To specifically answer your question, the meaning of "as we let m vary from high to low values a smaller idisyncratic shock will suffice to trigger default," is illustrated below: If you look at the market factor, m row, as it decreases from m = 0 to m = -2.33, notice the idiosyncratic (random) shock required to default (final row) is decreasing.

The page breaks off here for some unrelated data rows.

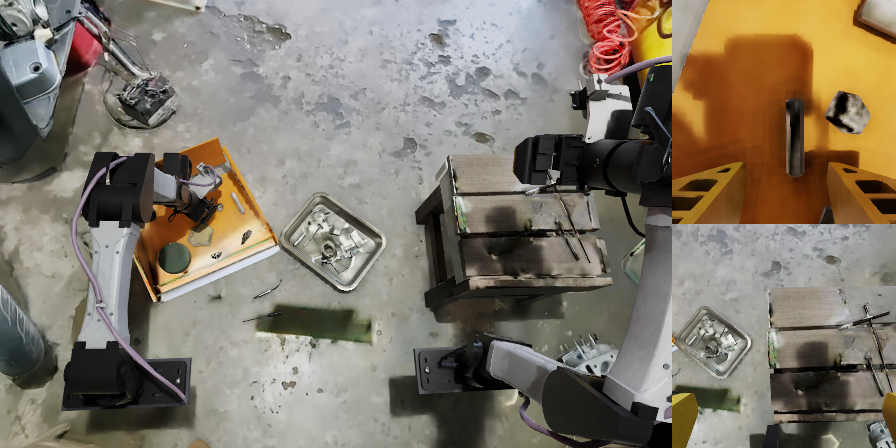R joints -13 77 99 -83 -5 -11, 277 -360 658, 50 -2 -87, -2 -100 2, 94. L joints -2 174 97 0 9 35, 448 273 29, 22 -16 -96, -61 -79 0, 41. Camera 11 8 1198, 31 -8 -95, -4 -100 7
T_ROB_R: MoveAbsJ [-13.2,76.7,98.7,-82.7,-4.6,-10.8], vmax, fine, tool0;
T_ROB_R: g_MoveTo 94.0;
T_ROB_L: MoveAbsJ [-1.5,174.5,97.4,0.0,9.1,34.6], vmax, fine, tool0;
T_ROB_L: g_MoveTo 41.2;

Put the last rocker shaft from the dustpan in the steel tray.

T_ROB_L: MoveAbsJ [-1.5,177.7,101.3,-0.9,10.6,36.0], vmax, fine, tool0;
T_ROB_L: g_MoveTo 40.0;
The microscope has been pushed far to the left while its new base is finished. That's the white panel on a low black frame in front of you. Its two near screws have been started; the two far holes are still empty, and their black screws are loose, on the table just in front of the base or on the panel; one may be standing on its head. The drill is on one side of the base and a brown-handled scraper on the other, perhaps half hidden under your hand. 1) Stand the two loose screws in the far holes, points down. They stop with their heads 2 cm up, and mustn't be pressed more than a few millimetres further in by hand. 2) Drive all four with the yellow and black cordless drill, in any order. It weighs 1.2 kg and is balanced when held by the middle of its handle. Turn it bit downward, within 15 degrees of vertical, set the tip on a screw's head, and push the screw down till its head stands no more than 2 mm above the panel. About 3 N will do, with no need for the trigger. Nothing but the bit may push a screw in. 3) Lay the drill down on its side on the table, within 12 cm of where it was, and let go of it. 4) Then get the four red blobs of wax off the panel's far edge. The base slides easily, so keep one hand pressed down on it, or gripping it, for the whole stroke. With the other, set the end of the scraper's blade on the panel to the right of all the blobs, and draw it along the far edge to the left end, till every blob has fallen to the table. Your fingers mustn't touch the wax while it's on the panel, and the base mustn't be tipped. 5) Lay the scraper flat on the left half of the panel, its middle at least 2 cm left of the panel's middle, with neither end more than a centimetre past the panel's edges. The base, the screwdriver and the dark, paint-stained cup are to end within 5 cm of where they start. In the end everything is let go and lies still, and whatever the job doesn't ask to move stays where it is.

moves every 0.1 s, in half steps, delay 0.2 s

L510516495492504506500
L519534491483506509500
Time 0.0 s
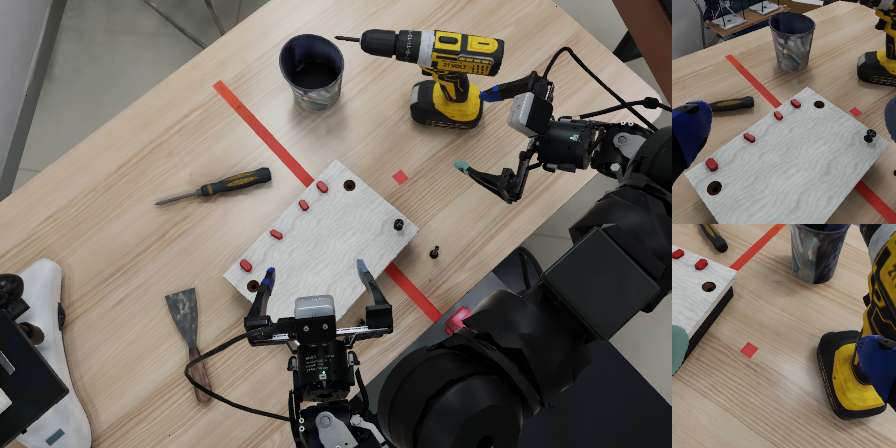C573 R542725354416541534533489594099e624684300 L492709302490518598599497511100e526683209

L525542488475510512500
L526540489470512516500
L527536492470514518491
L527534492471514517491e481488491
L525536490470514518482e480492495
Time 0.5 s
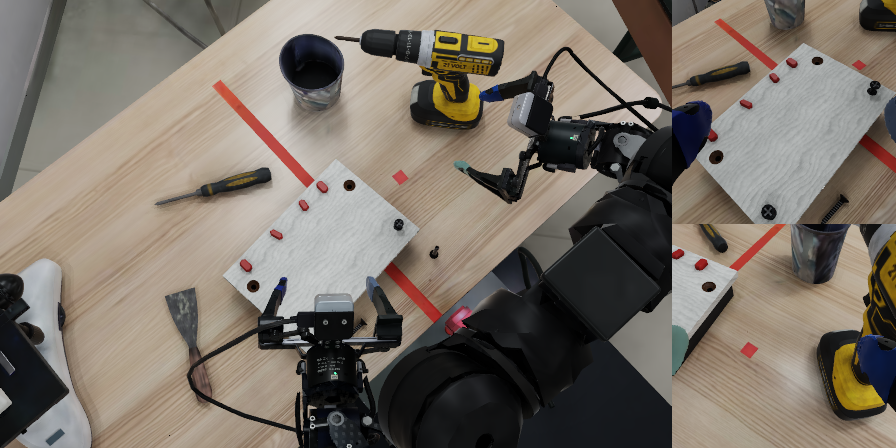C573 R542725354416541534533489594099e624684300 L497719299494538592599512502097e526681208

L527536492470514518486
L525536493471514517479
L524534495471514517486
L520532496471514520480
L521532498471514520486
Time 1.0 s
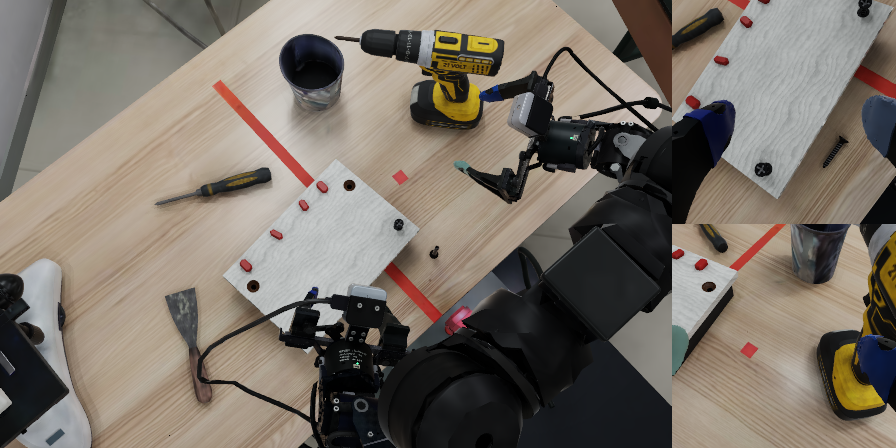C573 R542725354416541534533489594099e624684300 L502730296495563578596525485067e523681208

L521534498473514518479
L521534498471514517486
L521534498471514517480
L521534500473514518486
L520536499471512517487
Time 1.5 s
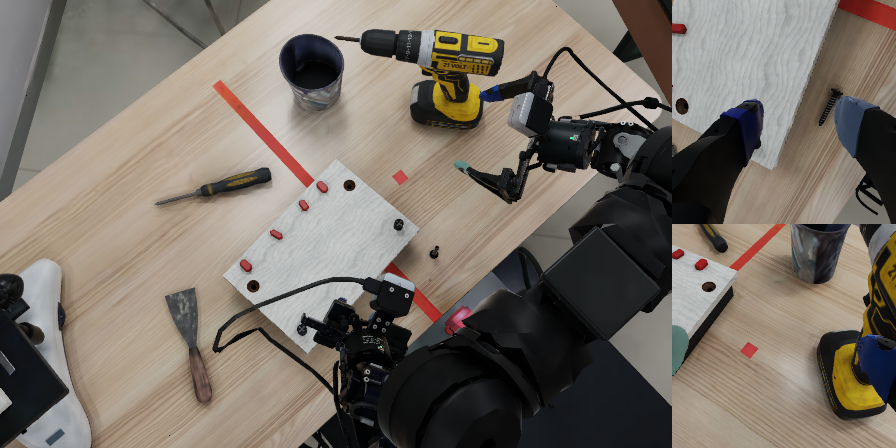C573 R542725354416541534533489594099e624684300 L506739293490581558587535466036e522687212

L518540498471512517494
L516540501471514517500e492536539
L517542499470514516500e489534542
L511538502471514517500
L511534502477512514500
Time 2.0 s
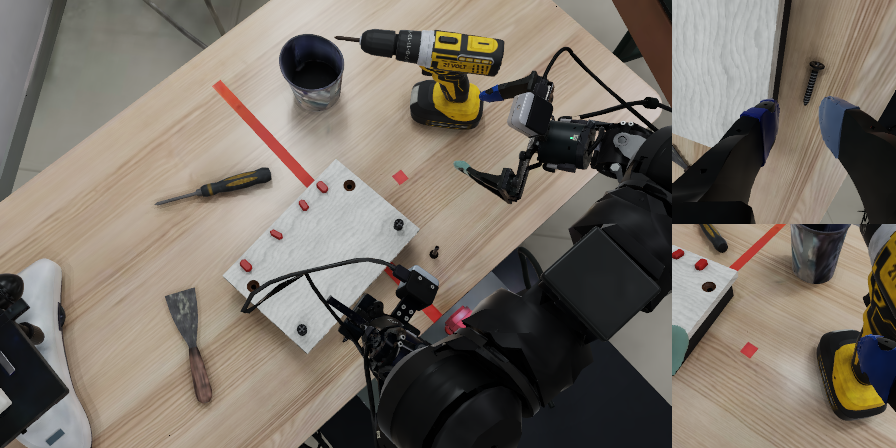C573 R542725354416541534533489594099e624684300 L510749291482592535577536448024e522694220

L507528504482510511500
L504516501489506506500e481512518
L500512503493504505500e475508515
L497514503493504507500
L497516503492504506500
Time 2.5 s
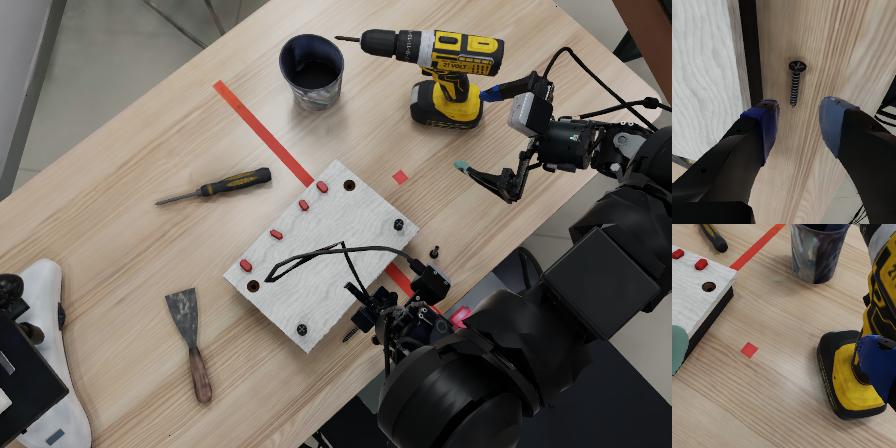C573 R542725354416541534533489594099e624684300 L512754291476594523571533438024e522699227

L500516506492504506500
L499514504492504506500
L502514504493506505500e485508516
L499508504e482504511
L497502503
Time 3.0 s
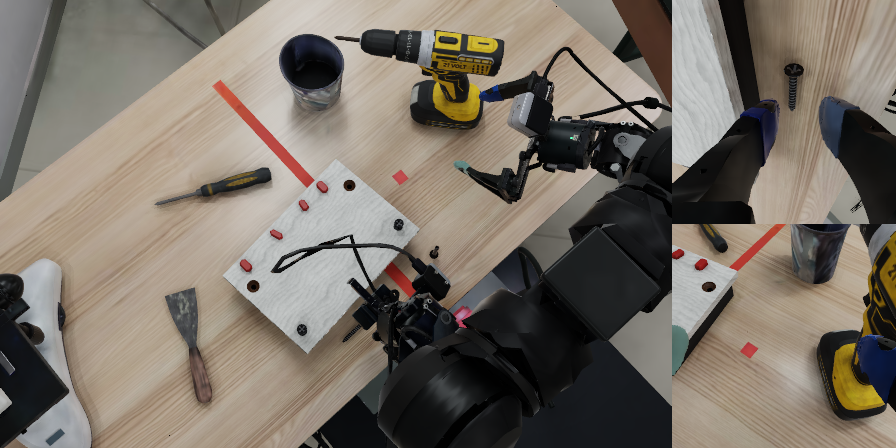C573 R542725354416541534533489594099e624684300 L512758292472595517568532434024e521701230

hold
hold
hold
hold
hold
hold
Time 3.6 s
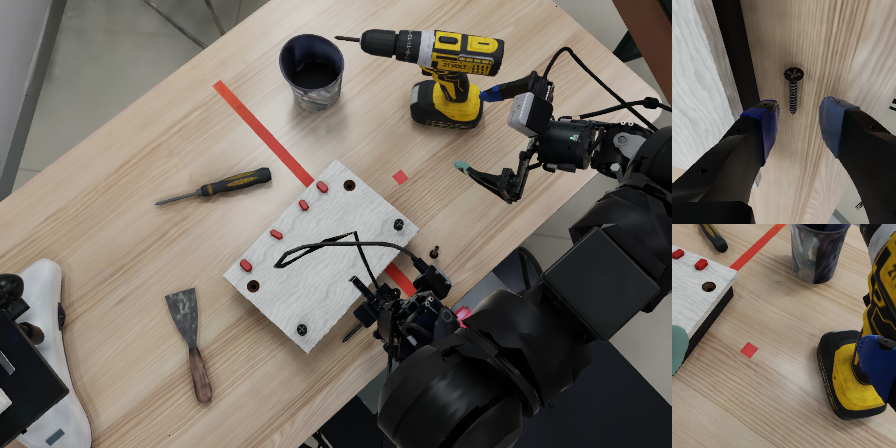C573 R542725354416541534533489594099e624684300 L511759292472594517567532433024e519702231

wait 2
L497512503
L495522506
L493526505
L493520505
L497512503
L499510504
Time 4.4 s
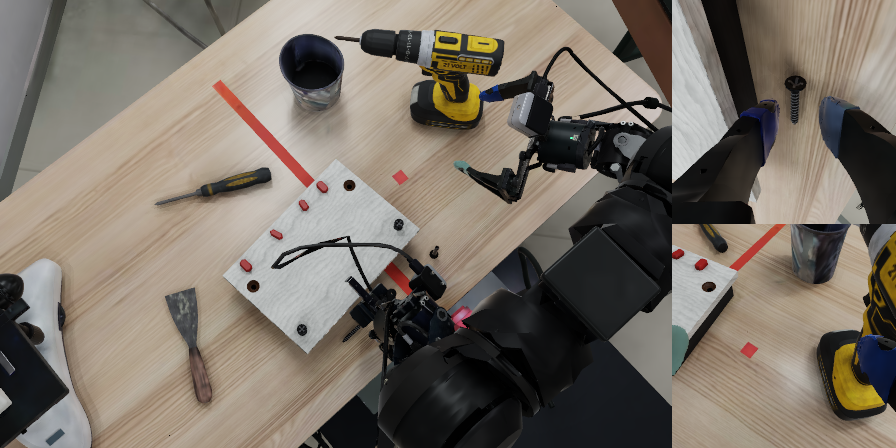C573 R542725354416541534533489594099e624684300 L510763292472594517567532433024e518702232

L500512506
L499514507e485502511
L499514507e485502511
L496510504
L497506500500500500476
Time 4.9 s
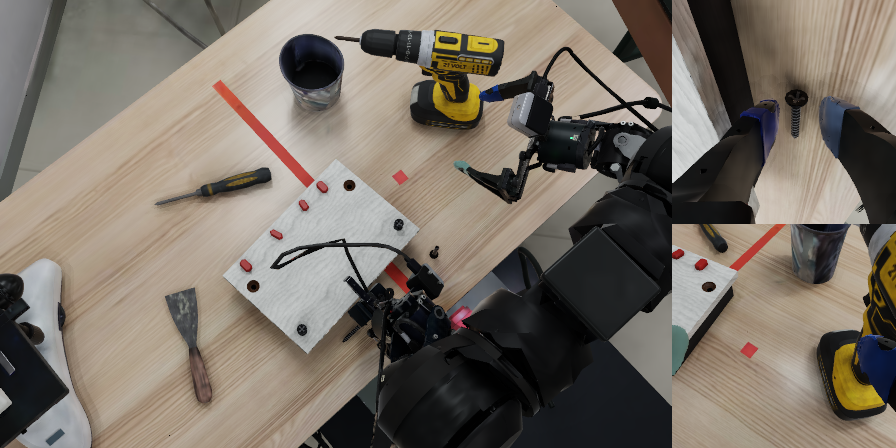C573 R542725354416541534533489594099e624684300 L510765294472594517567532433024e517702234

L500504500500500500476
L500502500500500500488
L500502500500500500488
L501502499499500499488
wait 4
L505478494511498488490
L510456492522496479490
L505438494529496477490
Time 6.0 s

In this single factor model, the asset return is given by a(i) = β(i)*m + sqrt(1-β^2)*ϵ(i), where (m) is the single factor that represents the macro-economy and epsilon is the random standard normal shock. By specifying m = 1, the model simulations a downturn and, consequently a conditional distribution with a higher probability of default. I'll stop here because i don't want to overwhelm. I hope that's helpful, thanks!

Example 8.4 (Default Probability and Default Threshold) Suppose a firm has β(i) = 0.4 and k(i) = −2.33, it is a middling credit, but cyclical (relatively high βi). Its unconditional probability of default is Φ(−2.33) = 0.01. If we enter a modest economic downturn, with m = −1.0, the conditional asset return distribution is N(−0.4, sqrt[1 − 0.402]) or N(−0.4, 0.9165), and
the conditional default probability is found by computing the probability that this distribution takes on the value −2.33. That probability is 1.78 percent.

If we were in a stable economy with m = 0, we would need a shock of −2.33 standard deviations for the firm to die. But with the firm’s return already 0.4 in the hole because of an economy-wide recession, it takes only a 1.93 standard deviation additional shock to kill it.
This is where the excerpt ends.